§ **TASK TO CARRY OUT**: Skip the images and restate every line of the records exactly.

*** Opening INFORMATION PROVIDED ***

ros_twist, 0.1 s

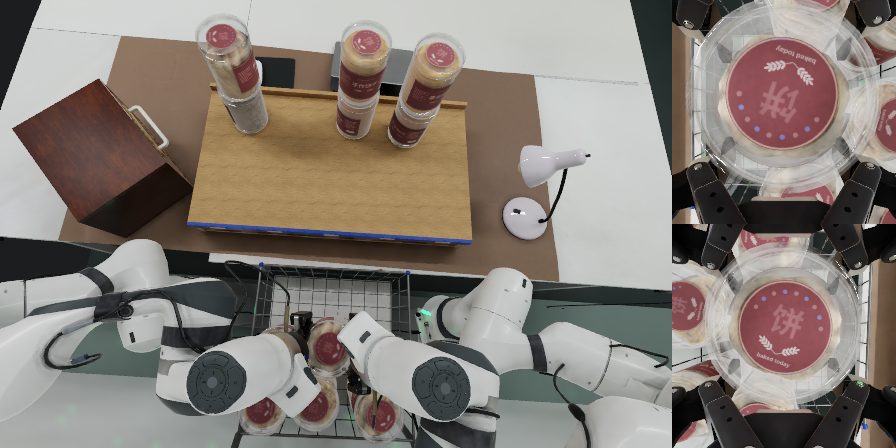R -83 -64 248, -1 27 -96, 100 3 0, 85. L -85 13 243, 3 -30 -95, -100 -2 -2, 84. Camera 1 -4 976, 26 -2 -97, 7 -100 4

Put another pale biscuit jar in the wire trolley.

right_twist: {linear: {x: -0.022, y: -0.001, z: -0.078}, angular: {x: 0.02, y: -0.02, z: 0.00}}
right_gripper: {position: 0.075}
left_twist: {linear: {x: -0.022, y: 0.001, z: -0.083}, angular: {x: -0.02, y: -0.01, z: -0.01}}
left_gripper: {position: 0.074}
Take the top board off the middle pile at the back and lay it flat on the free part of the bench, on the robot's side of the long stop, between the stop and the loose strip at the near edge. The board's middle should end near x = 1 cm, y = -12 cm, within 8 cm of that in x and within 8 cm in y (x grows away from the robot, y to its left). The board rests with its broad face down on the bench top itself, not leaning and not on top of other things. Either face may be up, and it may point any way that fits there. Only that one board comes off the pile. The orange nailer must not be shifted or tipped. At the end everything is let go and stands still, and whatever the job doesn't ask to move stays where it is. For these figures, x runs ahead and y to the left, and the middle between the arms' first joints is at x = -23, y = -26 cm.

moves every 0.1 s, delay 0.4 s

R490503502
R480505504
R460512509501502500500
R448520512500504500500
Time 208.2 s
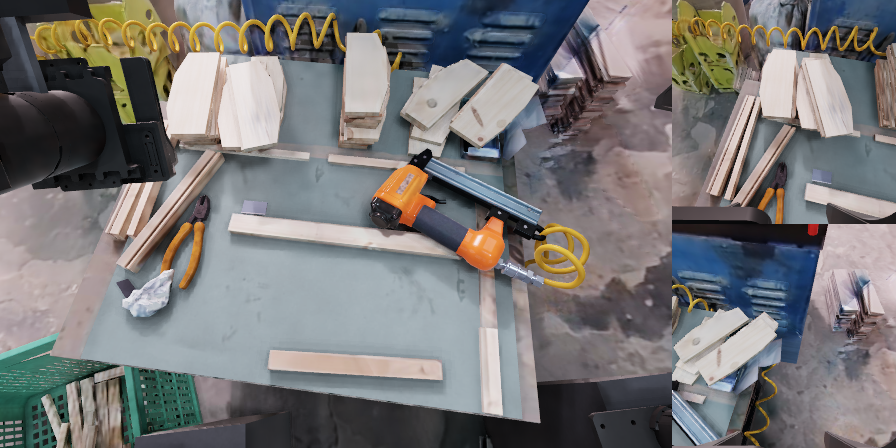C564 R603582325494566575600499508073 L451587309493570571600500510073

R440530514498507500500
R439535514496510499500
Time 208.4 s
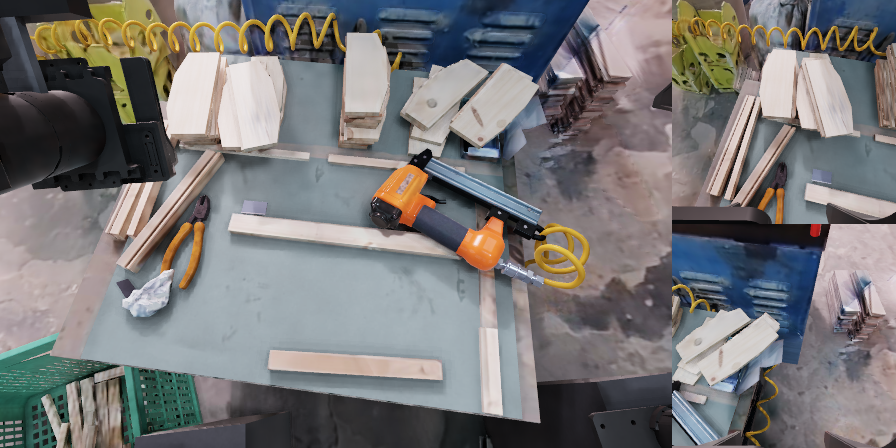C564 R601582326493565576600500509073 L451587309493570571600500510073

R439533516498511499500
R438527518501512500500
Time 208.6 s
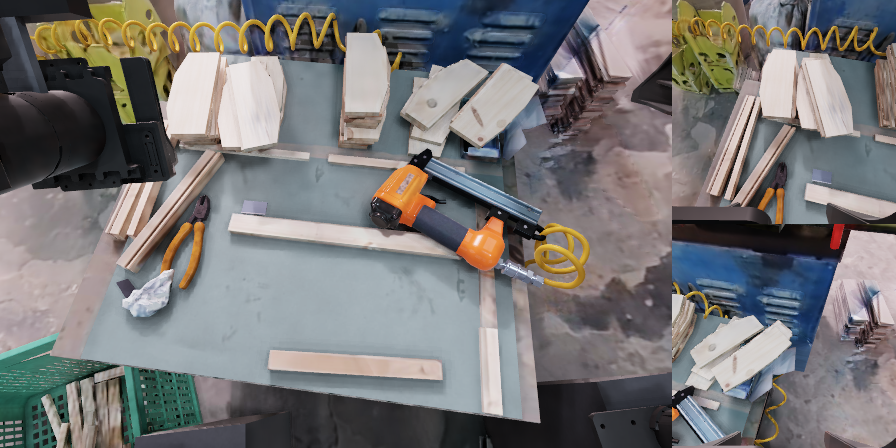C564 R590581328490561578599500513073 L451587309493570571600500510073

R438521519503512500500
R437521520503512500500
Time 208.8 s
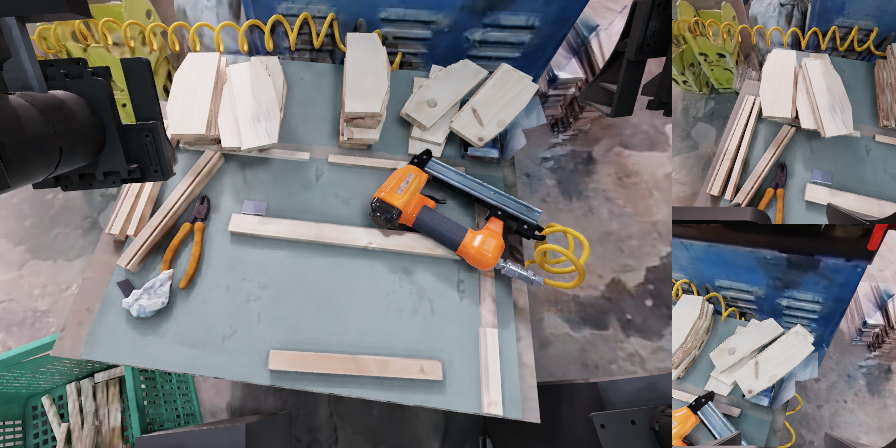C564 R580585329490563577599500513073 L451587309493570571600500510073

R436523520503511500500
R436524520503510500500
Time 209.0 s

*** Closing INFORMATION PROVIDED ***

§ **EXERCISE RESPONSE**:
ros_twist, 0.1 s

R -83 -64 248, -1 27 -96, 100 3 0, 85. L -85 13 243, 3 -30 -95, -100 -2 -2, 84. Camera 1 -4 976, 26 -2 -97, 7 -100 4

Put another pale biscuit jar in the wire trolley.

right_twist: {linear: {x: -0.022, y: -0.001, z: -0.078}, angular: {x: 0.02, y: -0.02, z: 0.00}}
right_gripper: {position: 0.075}
left_twist: {linear: {x: -0.022, y: 0.001, z: -0.083}, angular: {x: -0.02, y: -0.01, z: -0.01}}
left_gripper: {position: 0.074}
Take the top board off the middle pile at the back and lay it flat on the free part of the bench, on the robot's side of the long stop, between the stop and the loose strip at the near edge. The board's middle should end near x = 1 cm, y = -12 cm, within 8 cm of that in x and within 8 cm in y (x grows away from the robot, y to its left). The board rests with its broad face down on the bench top itself, not leaning and not on top of other things. Either face may be up, and it may point any way that fits there. Only that one board comes off the pile. The orange nailer must not be shifted or tipped. At the end everything is let go and stands still, and whatever the job doesn't ask to move stays where it is. For these figures, x runs ahead and y to the left, and the middle between the arms' first joints is at x = -23, y = -26 cm.

moves every 0.1 s, delay 0.4 s

R490503502
R480505504
R460512509501502500500
R448520512500504500500
Time 208.2 s
C564 R603582325494566575600499508073 L451587309493570571600500510073

R440530514498507500500
R439535514496510499500
Time 208.4 s
C564 R601582326493565576600500509073 L451587309493570571600500510073

R439533516498511499500
R438527518501512500500
Time 208.6 s
C564 R590581328490561578599500513073 L451587309493570571600500510073

R438521519503512500500
R437521520503512500500
Time 208.8 s
C564 R580585329490563577599500513073 L451587309493570571600500510073

R436523520503511500500
R436524520503510500500
Time 209.0 s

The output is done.